La société VALLON DES OPILIAS, créée en 2009, assure la commercialisation, notamment auprès de parfumeurs ou de chefs restaurateurs, d'essences extraites de plantes aromatiques cultivées par la société BAUME DES ANGES ou d'autres exploitants.

Les sociétés BAUME DES ANGES et VALLON DES OPILIAS (ci-après ensemble, les sociétés BAUME DES ANGES) ont, dès 2004, utilisé de l'essence de lavande Carla dans la composition de leurs produits de parfumerie.

La société GUERLAIN, qui exploite l'activité de la maison de parfumerie fondée en 1828 à [Localité 5] par la famille GUERLAIN, leur a acheté cette essence entre 2015 et 2016 pour l'incorporer à la composition de son parfum « Mon Guerlain », l'un de ses plus grands succès.

La société BAUME DES ANGES reproche à la société GUERLAIN d'avoir massivement communiqué à compter de janvier 2017 sur la qualité des matières premières de la composition de « Mon Guerlain », et notamment sur la présence de la lavande Carla, ceci après avoir fortement réduit ses commandes en 2015 et 2016 puis les avoir définitivement cessées en 2017.

Selon les sociétés BAUME DES ANGES, le parfum en cause ne comporterait en réalité qu'une quantité infinitésimale d'essence de lavande Carla, à laquelle seraient surtout associées des molécules de synthèse, moins nobles, alors que la société GUERLAIN aurait poursuivi une communication mettant en avant des matières premières dites d'exception, trompant de ce fait les consommateurs.

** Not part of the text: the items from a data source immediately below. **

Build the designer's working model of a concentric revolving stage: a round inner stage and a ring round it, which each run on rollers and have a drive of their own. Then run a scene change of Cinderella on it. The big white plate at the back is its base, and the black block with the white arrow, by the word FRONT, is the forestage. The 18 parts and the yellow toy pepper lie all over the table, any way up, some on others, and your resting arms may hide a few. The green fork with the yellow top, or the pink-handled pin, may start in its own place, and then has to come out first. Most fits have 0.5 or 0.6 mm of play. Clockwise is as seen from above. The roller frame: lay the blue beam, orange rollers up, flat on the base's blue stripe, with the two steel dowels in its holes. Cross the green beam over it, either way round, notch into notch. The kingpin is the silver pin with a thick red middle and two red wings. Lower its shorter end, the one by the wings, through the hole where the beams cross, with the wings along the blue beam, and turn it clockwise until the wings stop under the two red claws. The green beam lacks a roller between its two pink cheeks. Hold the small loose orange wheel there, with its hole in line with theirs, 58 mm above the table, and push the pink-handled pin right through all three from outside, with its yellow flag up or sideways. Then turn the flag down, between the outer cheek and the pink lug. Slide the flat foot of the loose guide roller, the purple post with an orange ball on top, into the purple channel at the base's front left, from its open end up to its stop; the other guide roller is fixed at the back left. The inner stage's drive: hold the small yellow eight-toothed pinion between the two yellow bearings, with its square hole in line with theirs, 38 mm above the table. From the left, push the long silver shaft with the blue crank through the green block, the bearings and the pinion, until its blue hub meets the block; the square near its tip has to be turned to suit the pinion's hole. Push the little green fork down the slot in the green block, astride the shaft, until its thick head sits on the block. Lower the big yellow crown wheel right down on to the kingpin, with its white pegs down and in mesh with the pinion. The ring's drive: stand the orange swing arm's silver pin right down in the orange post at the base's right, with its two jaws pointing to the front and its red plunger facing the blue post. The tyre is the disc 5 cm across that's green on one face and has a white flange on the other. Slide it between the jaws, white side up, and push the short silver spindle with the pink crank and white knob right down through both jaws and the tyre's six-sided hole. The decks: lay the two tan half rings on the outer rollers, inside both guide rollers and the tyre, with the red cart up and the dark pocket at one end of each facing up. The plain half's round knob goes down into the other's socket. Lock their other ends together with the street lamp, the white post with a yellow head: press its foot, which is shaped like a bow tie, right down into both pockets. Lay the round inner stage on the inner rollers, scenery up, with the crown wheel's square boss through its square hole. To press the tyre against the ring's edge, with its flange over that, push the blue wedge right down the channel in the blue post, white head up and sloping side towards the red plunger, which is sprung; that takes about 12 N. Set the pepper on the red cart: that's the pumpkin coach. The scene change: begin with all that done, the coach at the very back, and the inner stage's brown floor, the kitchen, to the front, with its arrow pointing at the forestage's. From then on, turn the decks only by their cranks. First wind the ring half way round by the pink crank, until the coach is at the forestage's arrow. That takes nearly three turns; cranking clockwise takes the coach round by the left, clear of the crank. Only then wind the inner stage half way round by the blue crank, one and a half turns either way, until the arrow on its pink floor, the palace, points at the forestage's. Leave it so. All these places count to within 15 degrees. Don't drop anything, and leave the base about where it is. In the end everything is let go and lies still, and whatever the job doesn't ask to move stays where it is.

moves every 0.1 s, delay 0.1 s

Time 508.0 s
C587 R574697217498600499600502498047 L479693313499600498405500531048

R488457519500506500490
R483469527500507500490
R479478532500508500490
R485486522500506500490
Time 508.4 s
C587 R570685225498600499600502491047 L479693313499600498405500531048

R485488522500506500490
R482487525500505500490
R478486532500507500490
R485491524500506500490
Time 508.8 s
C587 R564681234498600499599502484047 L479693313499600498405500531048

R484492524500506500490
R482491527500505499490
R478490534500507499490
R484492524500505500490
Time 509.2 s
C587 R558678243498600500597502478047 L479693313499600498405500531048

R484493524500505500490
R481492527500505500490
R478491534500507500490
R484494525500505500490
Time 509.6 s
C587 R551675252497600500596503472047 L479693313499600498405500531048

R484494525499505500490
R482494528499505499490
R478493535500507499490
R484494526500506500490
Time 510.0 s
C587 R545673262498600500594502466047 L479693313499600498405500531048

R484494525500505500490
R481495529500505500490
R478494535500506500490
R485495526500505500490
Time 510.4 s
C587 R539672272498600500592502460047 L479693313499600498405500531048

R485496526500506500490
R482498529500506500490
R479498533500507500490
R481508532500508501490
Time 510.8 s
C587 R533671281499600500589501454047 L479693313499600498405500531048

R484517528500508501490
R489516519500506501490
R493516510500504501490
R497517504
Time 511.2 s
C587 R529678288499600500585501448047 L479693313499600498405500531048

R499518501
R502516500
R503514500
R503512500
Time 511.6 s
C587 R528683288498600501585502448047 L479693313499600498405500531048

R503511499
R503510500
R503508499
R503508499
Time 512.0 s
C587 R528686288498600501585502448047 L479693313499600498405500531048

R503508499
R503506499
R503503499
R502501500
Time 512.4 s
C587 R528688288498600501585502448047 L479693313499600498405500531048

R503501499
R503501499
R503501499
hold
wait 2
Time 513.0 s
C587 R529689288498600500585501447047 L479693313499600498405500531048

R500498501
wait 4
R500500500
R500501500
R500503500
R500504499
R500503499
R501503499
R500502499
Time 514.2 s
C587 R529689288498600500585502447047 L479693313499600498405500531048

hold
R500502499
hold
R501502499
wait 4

C'est dans ces conditions que, par acte du 21 juin 2018, les sociétés BAUME DES ANGES ont fait assigner la société GUERLAIN devant le tribunal de commerce de Paris pour demander réparation d'actes de concurrence déloyale commis au moyen de pratiques commerciales trompeuses et d'actes de parasitisme.  

Par jugement rendu le 12 juillet 2021, le tribunal de commerce de Paris a notamment :

- dit les demandes des sociétés BAUME DES ANGES et VALLON DES OPILIAS recevables ;

- débouté les sociétés BAUME DES ANGES et VALLON DES OPILIAS de l'ensemble de leurs demandes ;

- condamné les sociétés BAUME DES ANGES et VALLON DES OPILIAS in solidum à payer à la société GUERLAIN la somme de 10 000 euros en réparation de l'abus du droit d'ester en justice ;

- condamné les sociétés BAUME DES ANGES et VALLON DES OPILIAS in solidum aux dépens et à payer à la société GUERLAIN la somme de 30 000 euros au titre de l'article 700 du code de procédure civile.

Le 20 août 2021, les sociétés BAUME DES ANGES et VALLON DES OPILIAS ont interjeté appel de ce jugement.  

Le 3 novembre 2022, la société BAUME DES ANGES a déposé une plainte pour faux, usage de faux et tentative d'escroquerie au jugement entre les mains du procureur de la République de Paris concernant une facture de la distillerie BLEU PROVENCE en date du 25 mars 2019.  

Les sociétés BAUME DES ANGES ont ensuite saisi le conseiller de la mise en état, le 4 novembre 2022, de conclusions d'incident aux fins de sursis à statuer dans l'attente d'une décision définitive à la suite de la plainte pénale.

Dans une ordonnance rendue le 7 février 2023, la conseillère de la mise en état a rejeté la demande de sursis à statuer, considérant notamment que l'issue de la plainte déposée ne présentait pas un intérêt essentiel à la solution du litige dont était saisie la cour dès lors que cette facture avait été produite par la société GUERLAIN pour répondre au grief de pratiques commerciales trompeuses, grief qui ne figurait plus dans les conclusions des appelantes. Elle a réservé les dépens de l'incident.  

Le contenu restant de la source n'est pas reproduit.